Собрались сходить в Третьяковку с семьей. Сестра пойти не смогла и у меня оказался лишний билет — но не взрослый, а студенческий. Я решил отдать билет первому попавшемуся студенту. Стоящие в очереди к кассе молодые люди студенческого вида были сплошь и рядом с родителями. Я подошел к одной семье: день добрый, говорю, у меня тут лишний льготный билетик, готов отдать за просто так. Мать тут же нахмурила брови и буркнула, причем даже не мне, а сыну, протянувшему к билету руку: «Не надо!». Подошел ко второй семье, третьей – примерно тот же сценарий. Глава четвертого семейства, кивнув дочке, сухо произнес: «Это к тебе»; девушка взяла билет молча, с видом «не стоит благодарности». Казалось бы, бог с ним, с билетом – не на вечную же признательность я его хотел обменять. Но чувство, что я не посетитель музея, а барыга в подворотне, не отпустило меня даже у врубелевского демона. Неужели наше недоверие друг к другу смогло победить даже любовь к халяве?
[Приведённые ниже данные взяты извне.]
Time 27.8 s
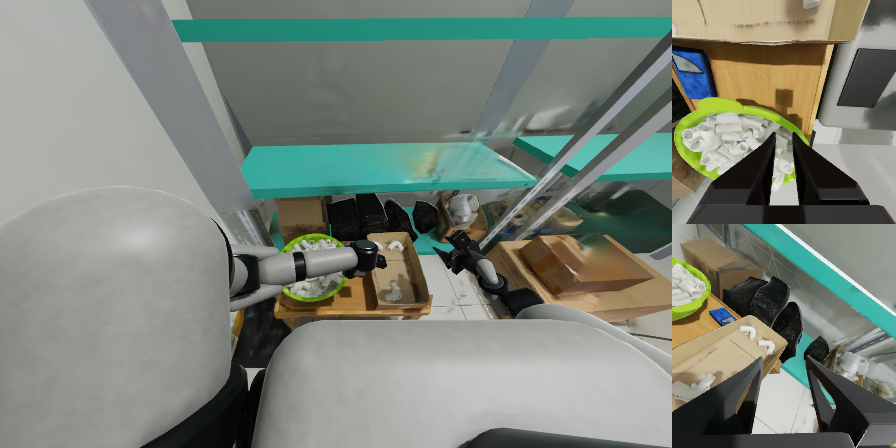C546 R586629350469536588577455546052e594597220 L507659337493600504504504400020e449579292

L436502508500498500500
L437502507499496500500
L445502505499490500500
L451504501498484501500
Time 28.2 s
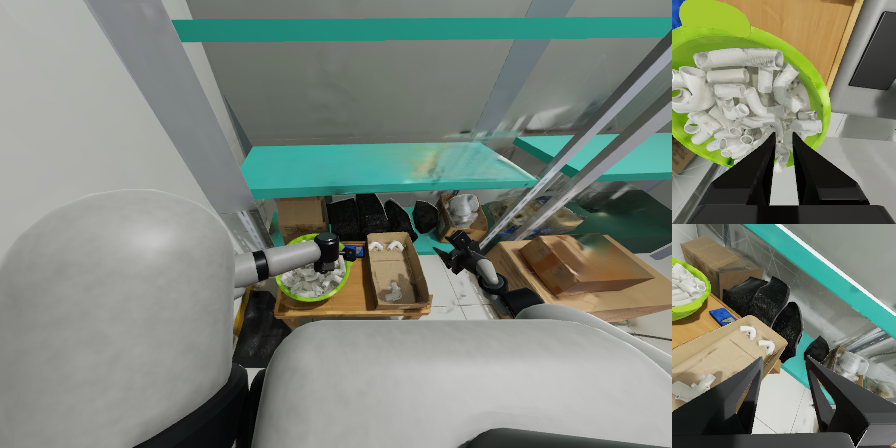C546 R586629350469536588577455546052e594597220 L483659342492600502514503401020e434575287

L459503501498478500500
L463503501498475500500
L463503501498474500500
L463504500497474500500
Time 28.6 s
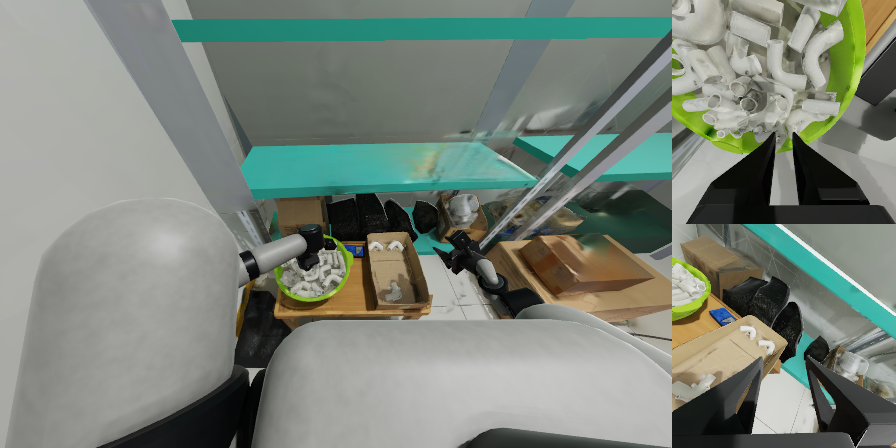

Про кризис доверия в российском обществе пишут в последние годы много и часто, однако это совсем не исключительно российский феномен. Классическими стали исследования Роберта Патнэма про социальный капитал и Фрэнсиса Фукуямы про доверие – оба констатировали снижение и того и другого как в США, так и во всех развитых странах. Как справедливо заметил еще в 2002 году британский историк Джеффри Хоскинг, автор вышедшей два года назад книги Trust: A History («История доверия), «до недавнего времени мы считали самим собой разумеющимся, что, если мы работаем на верхних этажах высотного здания, никому в голову не придет врезаться в него на самолете». Кроме глобального терроризма, недоверие в мировом сообществе усугубляют все чаще проявляющаяся дефектность мировой экономической системы, миграционные потоки из одних регионов мира в другие, возрождение национального государства, кризис демократии и смещение политических систем в ряде стран мира в сторону авторитаризма. В результате, по мнению Хоскинга, «наш сегодняшний кризис есть кризис доверия».
Конечно, глобальный контекст накладывается на специфику конкретных государств, и Россия — не исключение. Причем речь не только о местных политических реалиях, причем далеко не только на настоящие политические реалии. Объяснять рост недоверия и даже всплеск агрессии россиян по отношению друг к другу лишь засильем пропаганды, широко используемыми языком вражды и принципом нерукопожатности недостаточно. Использование принципиально новой технологии манипулирования общественным мнением, которая лежит сейчас в основе российского телевидения и о которой говорит Лев Гудков, привело к колоссальной фрагментации общества. Но самое поразительное, что встречено все это было без особого протеста. Почему? Возможно, потому, что легло на благодатную культурно-историческую почву, а именно на наш страх перед Другим.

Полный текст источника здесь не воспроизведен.